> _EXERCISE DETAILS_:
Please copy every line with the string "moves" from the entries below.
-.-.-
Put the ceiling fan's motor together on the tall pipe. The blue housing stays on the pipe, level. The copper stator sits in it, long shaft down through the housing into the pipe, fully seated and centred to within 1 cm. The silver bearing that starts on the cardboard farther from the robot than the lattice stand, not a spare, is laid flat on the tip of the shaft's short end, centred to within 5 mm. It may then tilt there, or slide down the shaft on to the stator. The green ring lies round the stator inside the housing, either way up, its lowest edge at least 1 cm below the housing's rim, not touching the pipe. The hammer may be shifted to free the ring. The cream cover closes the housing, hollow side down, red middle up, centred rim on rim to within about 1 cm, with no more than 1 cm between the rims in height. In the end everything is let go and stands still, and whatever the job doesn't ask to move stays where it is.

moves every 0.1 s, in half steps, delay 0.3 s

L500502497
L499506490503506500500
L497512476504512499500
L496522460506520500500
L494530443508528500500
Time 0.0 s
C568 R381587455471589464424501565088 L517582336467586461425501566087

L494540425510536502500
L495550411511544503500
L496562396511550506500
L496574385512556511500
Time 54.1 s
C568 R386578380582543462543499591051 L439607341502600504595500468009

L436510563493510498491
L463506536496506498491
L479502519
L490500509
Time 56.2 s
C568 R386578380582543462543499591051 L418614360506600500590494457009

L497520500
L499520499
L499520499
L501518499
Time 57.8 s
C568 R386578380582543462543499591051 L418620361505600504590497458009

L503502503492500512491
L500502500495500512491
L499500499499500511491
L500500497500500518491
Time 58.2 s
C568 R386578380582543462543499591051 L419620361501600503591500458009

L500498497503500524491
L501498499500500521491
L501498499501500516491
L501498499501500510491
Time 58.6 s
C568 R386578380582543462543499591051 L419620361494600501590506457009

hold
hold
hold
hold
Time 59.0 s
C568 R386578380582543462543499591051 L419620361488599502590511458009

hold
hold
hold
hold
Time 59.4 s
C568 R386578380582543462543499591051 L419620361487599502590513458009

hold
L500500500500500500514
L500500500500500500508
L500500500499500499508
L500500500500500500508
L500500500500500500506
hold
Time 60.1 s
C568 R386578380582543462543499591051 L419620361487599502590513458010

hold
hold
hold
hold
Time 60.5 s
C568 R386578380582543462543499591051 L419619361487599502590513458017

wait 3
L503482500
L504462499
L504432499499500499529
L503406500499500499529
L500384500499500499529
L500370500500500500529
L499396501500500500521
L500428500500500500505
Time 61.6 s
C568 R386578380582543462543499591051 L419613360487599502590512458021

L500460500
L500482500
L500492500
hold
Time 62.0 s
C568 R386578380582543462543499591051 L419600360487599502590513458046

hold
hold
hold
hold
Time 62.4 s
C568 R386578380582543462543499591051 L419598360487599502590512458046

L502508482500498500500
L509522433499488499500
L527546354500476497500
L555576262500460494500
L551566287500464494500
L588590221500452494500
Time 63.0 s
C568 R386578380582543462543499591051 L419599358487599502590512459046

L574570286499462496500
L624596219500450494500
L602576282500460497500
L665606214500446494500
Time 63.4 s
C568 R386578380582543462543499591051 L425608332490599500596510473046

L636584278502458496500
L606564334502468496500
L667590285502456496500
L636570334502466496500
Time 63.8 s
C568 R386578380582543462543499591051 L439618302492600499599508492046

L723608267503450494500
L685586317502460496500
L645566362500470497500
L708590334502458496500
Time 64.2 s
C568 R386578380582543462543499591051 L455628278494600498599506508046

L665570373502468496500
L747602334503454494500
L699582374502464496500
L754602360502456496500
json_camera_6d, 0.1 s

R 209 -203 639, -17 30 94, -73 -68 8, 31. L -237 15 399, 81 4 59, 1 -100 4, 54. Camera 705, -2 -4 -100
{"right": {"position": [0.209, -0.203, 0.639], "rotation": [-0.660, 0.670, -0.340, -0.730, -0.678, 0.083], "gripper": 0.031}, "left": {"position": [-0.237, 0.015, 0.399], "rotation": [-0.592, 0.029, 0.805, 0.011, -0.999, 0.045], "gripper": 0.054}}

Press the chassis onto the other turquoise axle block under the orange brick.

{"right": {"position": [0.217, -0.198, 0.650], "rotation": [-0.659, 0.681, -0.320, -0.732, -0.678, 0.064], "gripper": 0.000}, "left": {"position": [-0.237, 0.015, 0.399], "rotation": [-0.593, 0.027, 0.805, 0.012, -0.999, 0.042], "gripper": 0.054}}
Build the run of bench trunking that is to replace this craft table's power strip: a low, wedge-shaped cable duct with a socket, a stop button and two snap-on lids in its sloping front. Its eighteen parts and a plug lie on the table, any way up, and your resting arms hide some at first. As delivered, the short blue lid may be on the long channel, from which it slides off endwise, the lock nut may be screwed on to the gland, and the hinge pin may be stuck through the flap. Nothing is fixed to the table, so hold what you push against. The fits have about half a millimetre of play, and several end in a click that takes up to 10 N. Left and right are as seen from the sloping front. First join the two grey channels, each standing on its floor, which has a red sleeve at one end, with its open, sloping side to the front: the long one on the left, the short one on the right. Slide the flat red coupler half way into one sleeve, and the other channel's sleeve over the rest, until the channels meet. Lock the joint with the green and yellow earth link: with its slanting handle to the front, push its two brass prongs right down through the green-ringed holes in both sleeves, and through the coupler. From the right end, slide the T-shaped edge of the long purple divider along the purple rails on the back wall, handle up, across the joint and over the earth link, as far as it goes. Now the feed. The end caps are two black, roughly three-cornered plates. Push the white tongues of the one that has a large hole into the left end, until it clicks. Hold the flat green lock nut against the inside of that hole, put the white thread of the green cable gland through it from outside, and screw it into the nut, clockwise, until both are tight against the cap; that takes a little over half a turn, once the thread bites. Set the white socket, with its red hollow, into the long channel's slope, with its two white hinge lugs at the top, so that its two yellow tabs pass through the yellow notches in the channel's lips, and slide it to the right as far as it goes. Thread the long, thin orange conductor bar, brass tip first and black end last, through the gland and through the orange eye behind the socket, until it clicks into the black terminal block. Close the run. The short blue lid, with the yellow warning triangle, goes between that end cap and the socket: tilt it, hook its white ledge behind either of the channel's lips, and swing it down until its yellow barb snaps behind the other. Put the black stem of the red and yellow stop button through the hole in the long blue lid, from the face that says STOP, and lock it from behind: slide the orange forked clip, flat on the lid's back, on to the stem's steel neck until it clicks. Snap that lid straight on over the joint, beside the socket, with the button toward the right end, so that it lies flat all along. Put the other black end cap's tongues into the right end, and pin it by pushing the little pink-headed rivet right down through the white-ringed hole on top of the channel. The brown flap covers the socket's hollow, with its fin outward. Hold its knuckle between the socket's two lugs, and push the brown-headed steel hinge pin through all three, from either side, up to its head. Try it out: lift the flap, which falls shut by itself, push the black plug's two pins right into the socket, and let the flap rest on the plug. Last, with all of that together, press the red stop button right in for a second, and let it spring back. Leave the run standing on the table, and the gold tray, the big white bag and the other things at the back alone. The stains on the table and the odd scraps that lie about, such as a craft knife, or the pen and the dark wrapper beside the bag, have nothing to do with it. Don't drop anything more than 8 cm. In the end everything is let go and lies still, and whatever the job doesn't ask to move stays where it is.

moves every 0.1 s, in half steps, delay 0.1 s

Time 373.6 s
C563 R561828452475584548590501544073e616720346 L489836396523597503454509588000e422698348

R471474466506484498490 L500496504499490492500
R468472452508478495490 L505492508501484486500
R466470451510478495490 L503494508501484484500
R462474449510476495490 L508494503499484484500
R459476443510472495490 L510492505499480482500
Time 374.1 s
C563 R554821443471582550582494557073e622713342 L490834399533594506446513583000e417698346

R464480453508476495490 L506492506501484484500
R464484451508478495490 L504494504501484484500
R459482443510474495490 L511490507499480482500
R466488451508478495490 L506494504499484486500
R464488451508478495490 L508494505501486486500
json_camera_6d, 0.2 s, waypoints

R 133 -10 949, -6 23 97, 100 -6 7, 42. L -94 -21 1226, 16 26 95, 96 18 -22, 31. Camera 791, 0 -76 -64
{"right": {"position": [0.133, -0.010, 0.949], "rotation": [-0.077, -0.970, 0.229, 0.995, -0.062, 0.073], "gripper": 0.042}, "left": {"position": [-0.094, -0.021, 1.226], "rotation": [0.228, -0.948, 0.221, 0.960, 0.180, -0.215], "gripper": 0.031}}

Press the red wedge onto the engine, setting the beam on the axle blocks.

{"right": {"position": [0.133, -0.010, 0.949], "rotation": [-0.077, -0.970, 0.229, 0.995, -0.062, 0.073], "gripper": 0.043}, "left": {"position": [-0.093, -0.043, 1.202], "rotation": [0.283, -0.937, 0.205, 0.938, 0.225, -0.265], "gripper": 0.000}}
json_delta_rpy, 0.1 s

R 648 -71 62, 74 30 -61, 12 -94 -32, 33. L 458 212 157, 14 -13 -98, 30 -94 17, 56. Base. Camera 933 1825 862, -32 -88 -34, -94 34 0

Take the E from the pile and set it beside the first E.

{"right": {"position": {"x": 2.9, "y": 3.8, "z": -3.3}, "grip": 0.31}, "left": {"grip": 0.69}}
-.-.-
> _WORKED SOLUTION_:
moves every 0.1 s, in half steps, delay 0.3 s
moves every 0.1 s, in half steps, delay 0.1 s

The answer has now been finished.